Наши соседи путешествовали мало. Они знали, что отец моей матери богат и живет где-то в Вышне, в роскошном доме, и у него одалживаются рыцари, а по слухам, так даже и кое-кто из знати. Поэтому они скрепя сердце давали мне немного, в иных домах всего несколько пенни, но, так или иначе, в каждом доме мне хоть что-то давали. Я позволяла рассчитываться товарами: двадцать локтей[1] теплого темно-красного сукна, сосуд с маслом, две дюжины хороших длинных свечей из белого воска, новый кухонный нож, только от кузнеца. Цены для всего этого добра я выставляла по-честному — как если бы заемщики продавали все это на рынке. Я вписывала новые цифры напротив их имен и обещала зайти на следующей неделе.

По пути домой я остановилась возле дома Людмилы. Она взаймы не брала. Она могла бы и сама давать деньги в долг, но ей не дозволялось взимать проценты — да и кто стал бы у нее одалживаться: ведь есть же мой отец, которому можно отдавать когда вздумается, а то и вовсе не отдавать. Людмила отворила дверь, сияя заученной улыбкой: у нее на ночлег останавливались путники. Но на пороге стояла я, и улыбка сползла с ее лица.

— Чего тебе? — неласково спросила она, решив, что я пришла побираться.

— Моя мать больна, панова, — смиренно отозвалась я, и Людмила утвердилась было в своем мнении. Зато потом, когда я продолжила, она явно вздохнула с облегчением. — Я пришла купить немного еды. Сколько просите за суп?

Потом я спросила, сколько стоят яйца и хлеб, будто подсчитывая в уме, хватит ли у меня, а Людмиле от неожиданности не пришло в голову заломить двойную цену. Поэтому она злилась, когда я отсчитала ей шесть пенни за горшок горячего супа с половиной цыпленка, три свежих яйца, мягкий каравай и прикрытую салфеткой миску с медовыми сотами. Она нехотя мне все это отдала, и я понесла добычу вдоль по длинной улице к дому.

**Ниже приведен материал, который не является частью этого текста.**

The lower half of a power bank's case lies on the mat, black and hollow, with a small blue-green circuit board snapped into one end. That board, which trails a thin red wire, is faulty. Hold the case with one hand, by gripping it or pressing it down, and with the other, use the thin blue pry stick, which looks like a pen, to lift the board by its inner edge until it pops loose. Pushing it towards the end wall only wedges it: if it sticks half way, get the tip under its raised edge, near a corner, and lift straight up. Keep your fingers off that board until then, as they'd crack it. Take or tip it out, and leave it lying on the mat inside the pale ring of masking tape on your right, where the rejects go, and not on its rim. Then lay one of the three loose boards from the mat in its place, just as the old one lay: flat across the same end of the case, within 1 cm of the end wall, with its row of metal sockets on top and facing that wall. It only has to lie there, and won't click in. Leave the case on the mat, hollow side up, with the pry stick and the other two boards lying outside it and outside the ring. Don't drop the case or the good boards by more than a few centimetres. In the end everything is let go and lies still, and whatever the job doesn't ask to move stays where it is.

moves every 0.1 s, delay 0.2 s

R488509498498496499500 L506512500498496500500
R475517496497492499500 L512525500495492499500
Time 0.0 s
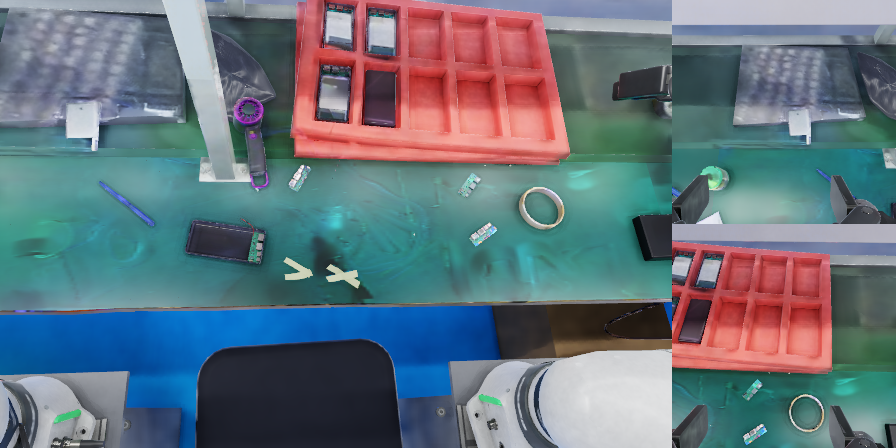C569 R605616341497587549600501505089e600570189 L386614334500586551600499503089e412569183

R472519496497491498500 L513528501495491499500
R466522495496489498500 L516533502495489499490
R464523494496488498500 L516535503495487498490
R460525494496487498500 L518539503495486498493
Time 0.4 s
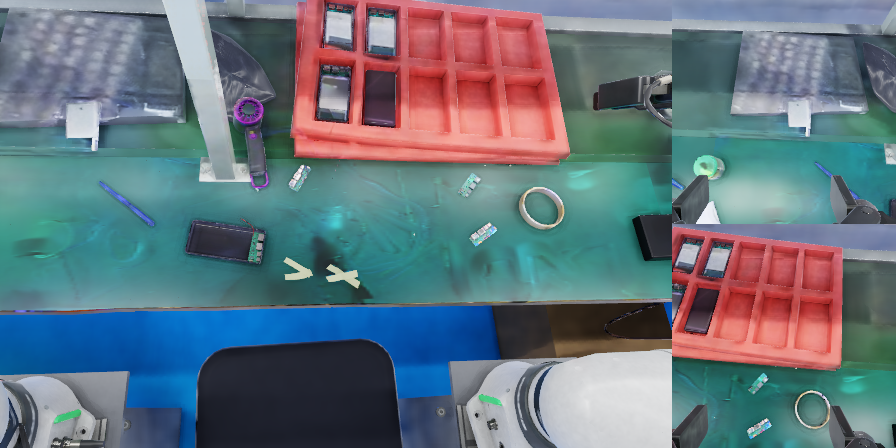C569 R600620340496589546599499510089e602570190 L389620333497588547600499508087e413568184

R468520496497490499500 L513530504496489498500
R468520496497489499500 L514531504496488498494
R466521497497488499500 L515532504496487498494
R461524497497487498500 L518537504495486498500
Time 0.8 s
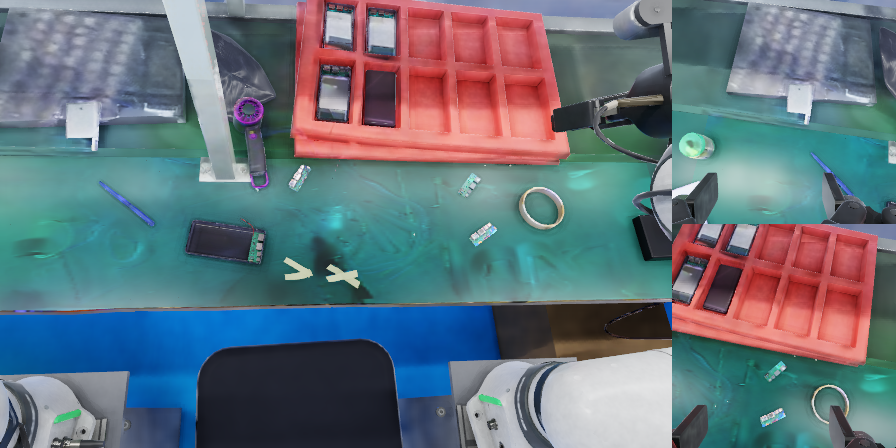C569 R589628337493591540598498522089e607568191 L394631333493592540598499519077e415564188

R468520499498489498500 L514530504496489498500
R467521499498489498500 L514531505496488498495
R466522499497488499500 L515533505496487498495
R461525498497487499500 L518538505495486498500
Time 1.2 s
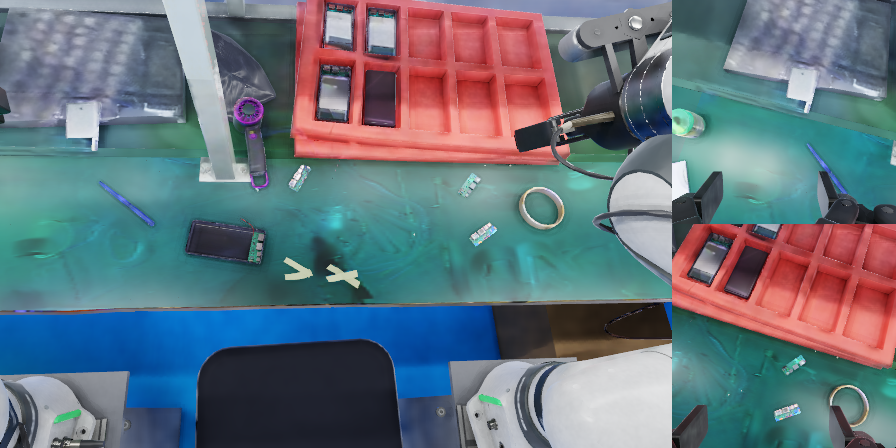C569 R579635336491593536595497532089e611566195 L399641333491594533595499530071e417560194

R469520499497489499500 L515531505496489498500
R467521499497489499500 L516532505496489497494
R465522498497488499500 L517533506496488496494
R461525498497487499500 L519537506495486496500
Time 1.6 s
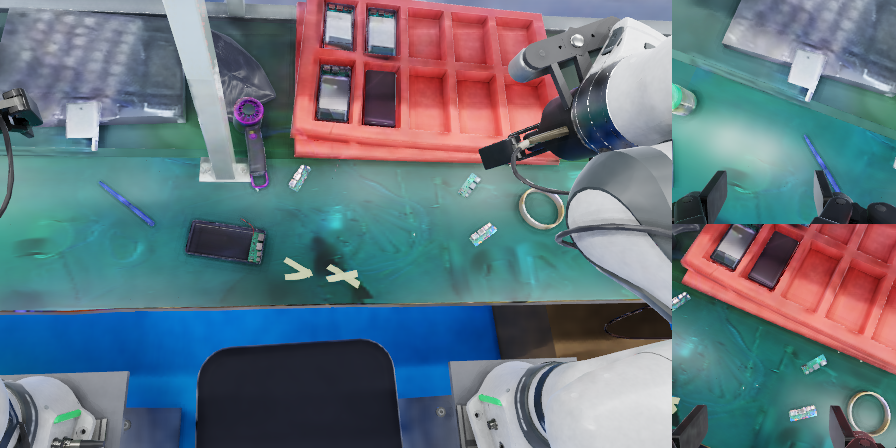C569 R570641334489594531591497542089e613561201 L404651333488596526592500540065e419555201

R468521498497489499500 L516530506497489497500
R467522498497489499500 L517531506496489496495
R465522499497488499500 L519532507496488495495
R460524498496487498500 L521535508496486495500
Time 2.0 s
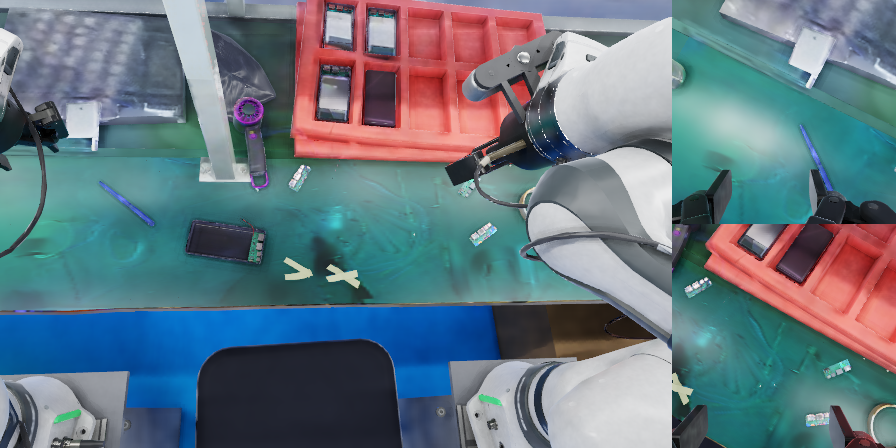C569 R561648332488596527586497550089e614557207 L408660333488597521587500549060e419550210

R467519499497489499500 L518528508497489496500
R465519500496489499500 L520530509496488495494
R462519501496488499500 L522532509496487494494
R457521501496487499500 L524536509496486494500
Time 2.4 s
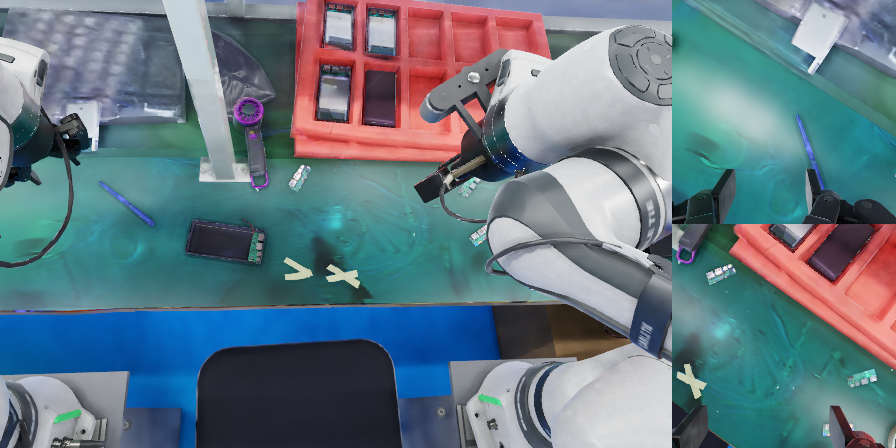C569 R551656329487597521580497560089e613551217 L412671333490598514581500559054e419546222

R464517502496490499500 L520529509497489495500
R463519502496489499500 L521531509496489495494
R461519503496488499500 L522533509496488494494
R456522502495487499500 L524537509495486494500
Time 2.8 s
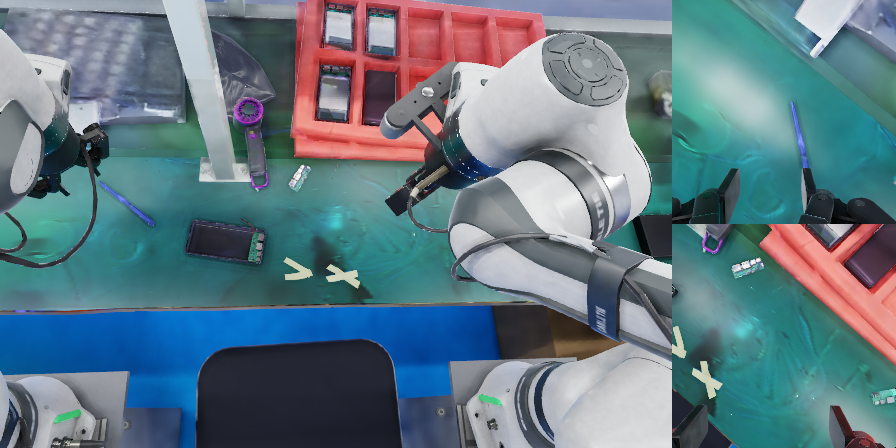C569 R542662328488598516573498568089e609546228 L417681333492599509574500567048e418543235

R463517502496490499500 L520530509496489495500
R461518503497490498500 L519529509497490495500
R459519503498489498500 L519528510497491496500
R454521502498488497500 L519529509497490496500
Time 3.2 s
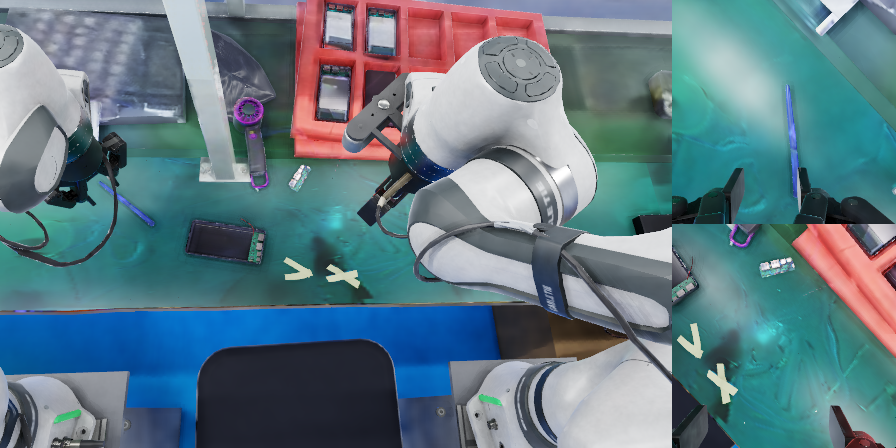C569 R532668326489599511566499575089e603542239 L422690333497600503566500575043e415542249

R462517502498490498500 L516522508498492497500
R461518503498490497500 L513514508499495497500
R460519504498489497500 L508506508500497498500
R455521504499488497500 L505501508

Отец вернулся раньше меня: он сидел у очага и подбрасывал деревяшки в огонь. Когда я ввалилась в дом, лицо у него было встревоженное. Он во все глаза смотрел на всю эту еду у меня в руках, на красное сукно. Я опустила на пол свою ношу и ссыпала остатки пенни и еще полкопейки серебром в кувшин на полке над очагом, где завалялась какая-то жалкая мелочь. Я вручила отцу список с внесенными туда платежами. А потом принялась устраивать маму поудобнее.

1

Локоть равен приблизительно 0,5 м. (Здесь и далее прим. перевод.)